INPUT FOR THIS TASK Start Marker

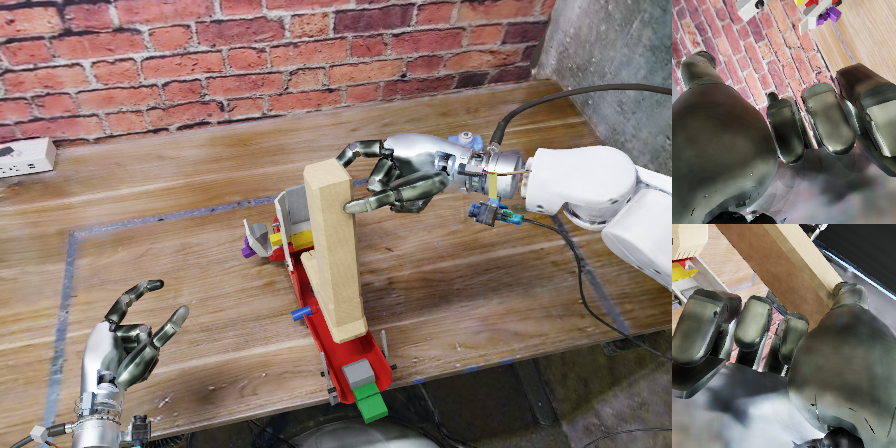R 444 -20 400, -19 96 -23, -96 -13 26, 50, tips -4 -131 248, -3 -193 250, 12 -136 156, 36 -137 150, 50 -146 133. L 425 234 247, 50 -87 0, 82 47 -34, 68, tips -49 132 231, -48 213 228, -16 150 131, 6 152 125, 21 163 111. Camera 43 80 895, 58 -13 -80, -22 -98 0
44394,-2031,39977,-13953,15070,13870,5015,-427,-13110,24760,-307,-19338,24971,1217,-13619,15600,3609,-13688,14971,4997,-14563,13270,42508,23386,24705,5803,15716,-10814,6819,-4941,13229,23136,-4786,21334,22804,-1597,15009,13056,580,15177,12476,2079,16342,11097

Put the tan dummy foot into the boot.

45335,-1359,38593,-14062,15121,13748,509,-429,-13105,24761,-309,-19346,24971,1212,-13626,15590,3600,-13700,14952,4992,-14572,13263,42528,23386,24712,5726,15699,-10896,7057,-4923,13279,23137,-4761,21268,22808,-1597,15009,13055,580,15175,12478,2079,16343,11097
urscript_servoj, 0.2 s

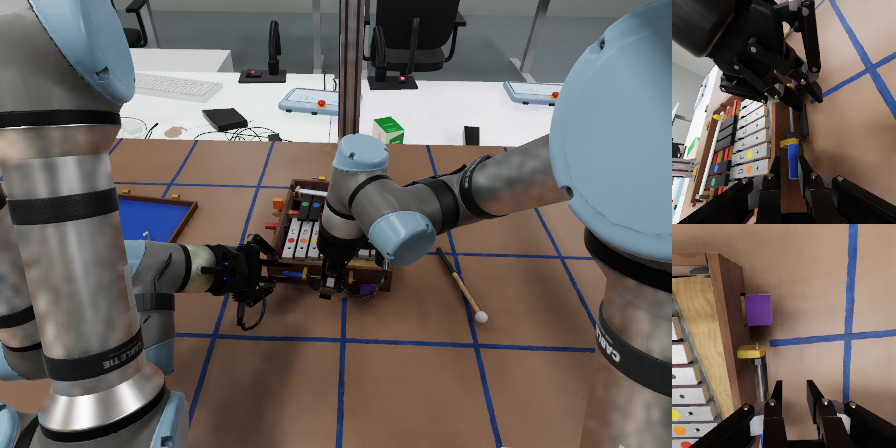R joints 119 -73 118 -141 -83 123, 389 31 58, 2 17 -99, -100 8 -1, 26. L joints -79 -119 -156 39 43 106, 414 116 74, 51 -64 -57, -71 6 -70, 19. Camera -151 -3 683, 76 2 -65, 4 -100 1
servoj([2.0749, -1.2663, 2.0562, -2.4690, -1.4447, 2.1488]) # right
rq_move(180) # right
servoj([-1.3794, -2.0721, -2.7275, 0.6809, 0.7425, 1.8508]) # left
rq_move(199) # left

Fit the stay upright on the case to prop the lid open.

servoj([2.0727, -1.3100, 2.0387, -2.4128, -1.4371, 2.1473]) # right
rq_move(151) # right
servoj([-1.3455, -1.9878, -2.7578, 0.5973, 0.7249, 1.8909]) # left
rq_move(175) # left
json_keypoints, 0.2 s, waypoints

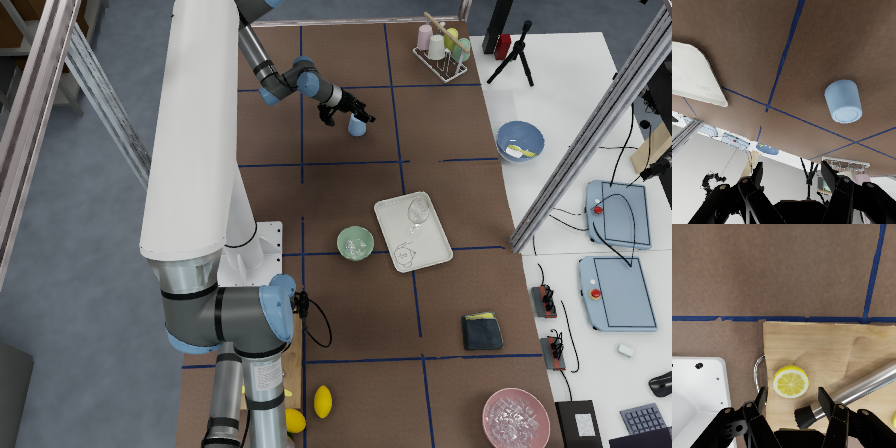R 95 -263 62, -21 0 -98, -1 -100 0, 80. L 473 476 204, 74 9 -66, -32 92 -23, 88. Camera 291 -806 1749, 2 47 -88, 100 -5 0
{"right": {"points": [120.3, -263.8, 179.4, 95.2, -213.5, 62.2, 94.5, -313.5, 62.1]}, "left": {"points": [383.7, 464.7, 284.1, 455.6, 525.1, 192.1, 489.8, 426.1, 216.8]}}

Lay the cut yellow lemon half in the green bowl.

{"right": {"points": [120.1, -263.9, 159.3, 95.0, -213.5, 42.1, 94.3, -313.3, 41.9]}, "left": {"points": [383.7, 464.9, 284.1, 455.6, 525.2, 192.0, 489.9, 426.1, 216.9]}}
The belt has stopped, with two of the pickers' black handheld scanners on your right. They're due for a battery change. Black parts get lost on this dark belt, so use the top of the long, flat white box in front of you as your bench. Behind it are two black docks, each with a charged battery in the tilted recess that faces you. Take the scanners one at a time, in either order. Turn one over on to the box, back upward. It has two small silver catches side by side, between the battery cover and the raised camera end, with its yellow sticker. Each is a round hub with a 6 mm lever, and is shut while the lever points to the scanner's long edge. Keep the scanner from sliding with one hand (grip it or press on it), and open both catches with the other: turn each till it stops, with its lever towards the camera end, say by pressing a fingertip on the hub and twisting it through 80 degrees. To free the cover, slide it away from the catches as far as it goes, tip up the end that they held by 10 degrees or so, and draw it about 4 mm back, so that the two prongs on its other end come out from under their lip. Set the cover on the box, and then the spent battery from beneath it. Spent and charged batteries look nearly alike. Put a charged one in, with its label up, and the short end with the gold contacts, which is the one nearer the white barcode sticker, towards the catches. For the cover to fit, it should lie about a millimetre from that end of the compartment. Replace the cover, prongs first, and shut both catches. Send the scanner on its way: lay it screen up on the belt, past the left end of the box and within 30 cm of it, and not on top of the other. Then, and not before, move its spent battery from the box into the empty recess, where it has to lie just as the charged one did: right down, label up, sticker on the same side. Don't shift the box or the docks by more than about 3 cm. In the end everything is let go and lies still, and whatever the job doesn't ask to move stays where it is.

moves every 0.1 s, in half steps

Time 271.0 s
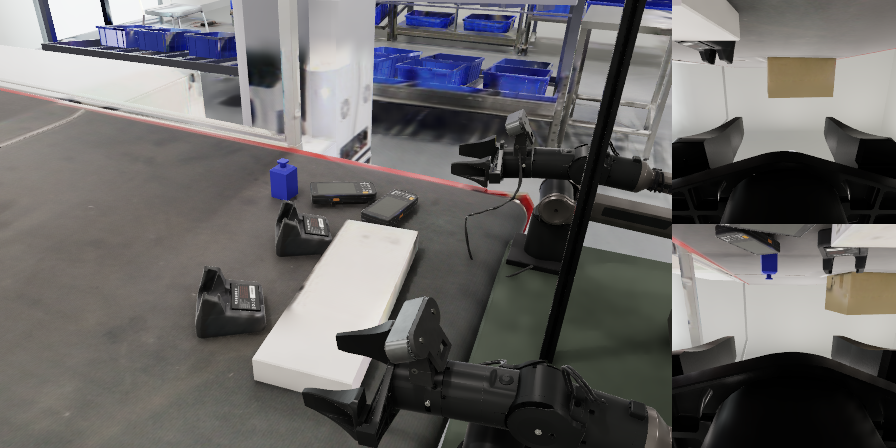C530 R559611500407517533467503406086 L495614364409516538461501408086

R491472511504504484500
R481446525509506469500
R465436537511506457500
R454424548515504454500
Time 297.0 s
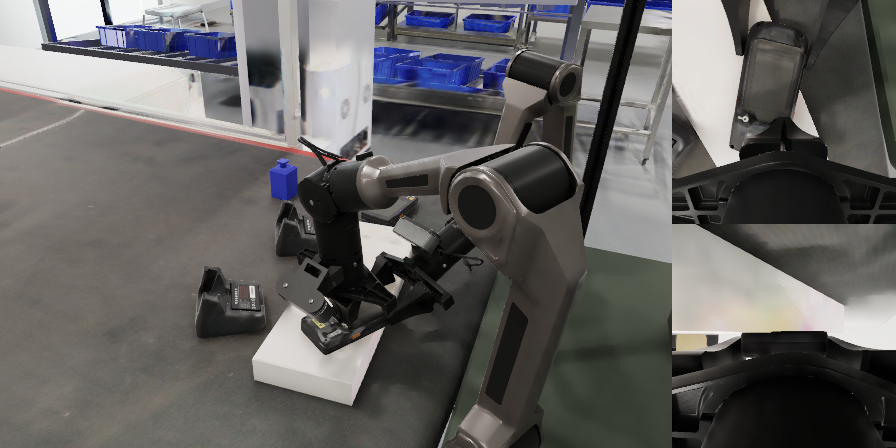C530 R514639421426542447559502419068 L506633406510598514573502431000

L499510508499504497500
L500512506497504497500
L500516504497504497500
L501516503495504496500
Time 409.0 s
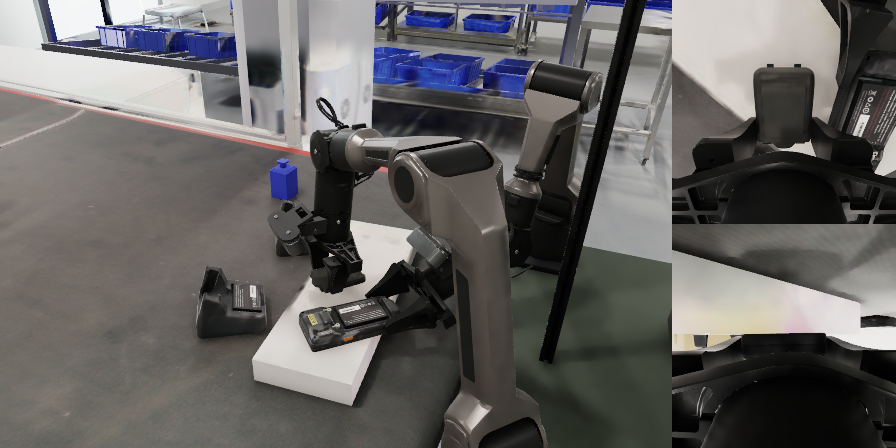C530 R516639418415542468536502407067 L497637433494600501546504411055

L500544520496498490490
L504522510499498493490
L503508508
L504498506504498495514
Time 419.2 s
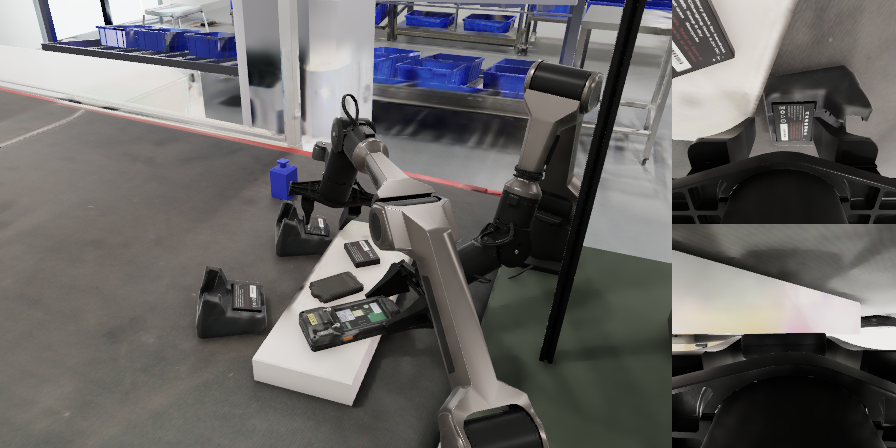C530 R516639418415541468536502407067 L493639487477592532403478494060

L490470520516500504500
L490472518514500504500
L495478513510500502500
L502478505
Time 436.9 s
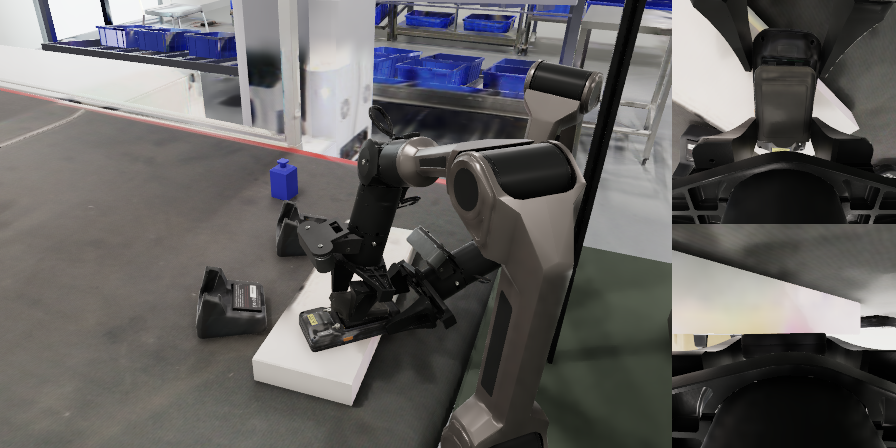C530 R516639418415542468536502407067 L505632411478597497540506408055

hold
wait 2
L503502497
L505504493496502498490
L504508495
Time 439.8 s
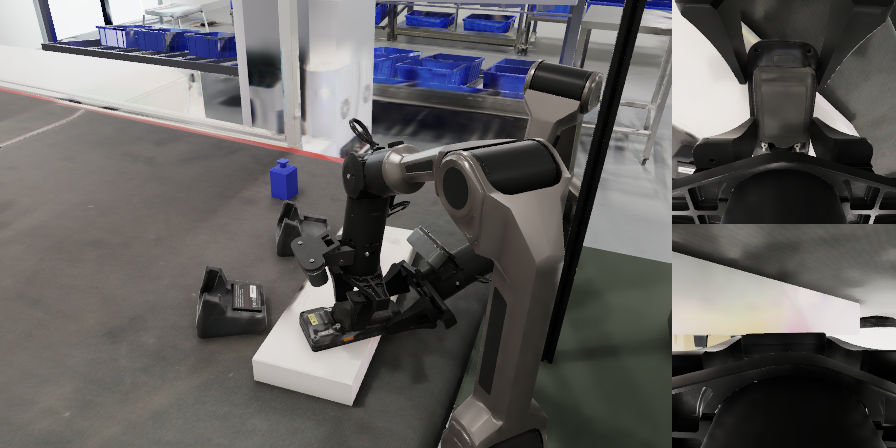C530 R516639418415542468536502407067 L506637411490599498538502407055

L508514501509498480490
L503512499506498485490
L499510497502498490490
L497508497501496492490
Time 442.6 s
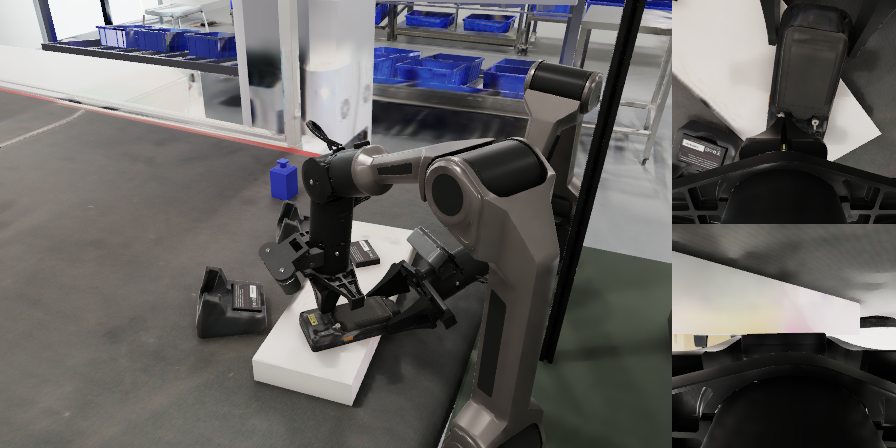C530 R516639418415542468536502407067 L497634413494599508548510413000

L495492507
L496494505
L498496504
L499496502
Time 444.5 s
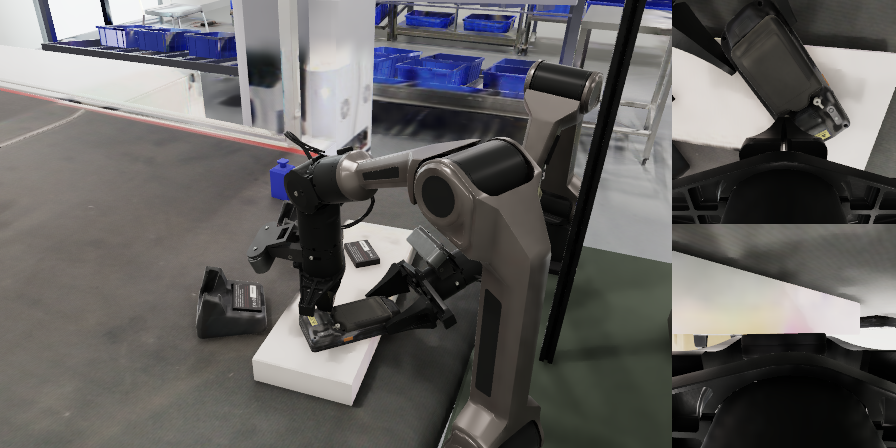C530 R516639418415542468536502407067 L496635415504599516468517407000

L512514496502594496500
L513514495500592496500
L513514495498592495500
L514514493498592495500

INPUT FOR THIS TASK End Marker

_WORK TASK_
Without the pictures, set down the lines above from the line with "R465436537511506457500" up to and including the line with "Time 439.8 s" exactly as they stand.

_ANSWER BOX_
R465436537511506457500
R454424548515504454500
Time 297.0 s
C530 R514639421426542447559502419068 L506633406510598514573502431000

L499510508499504497500
L500512506497504497500
L500516504497504497500
L501516503495504496500
Time 409.0 s
C530 R516639418415542468536502407067 L497637433494600501546504411055

L500544520496498490490
L504522510499498493490
L503508508
L504498506504498495514
Time 419.2 s
C530 R516639418415541468536502407067 L493639487477592532403478494060

L490470520516500504500
L490472518514500504500
L495478513510500502500
L502478505
Time 436.9 s
C530 R516639418415542468536502407067 L505632411478597497540506408055

hold
wait 2
L503502497
L505504493496502498490
L504508495
Time 439.8 s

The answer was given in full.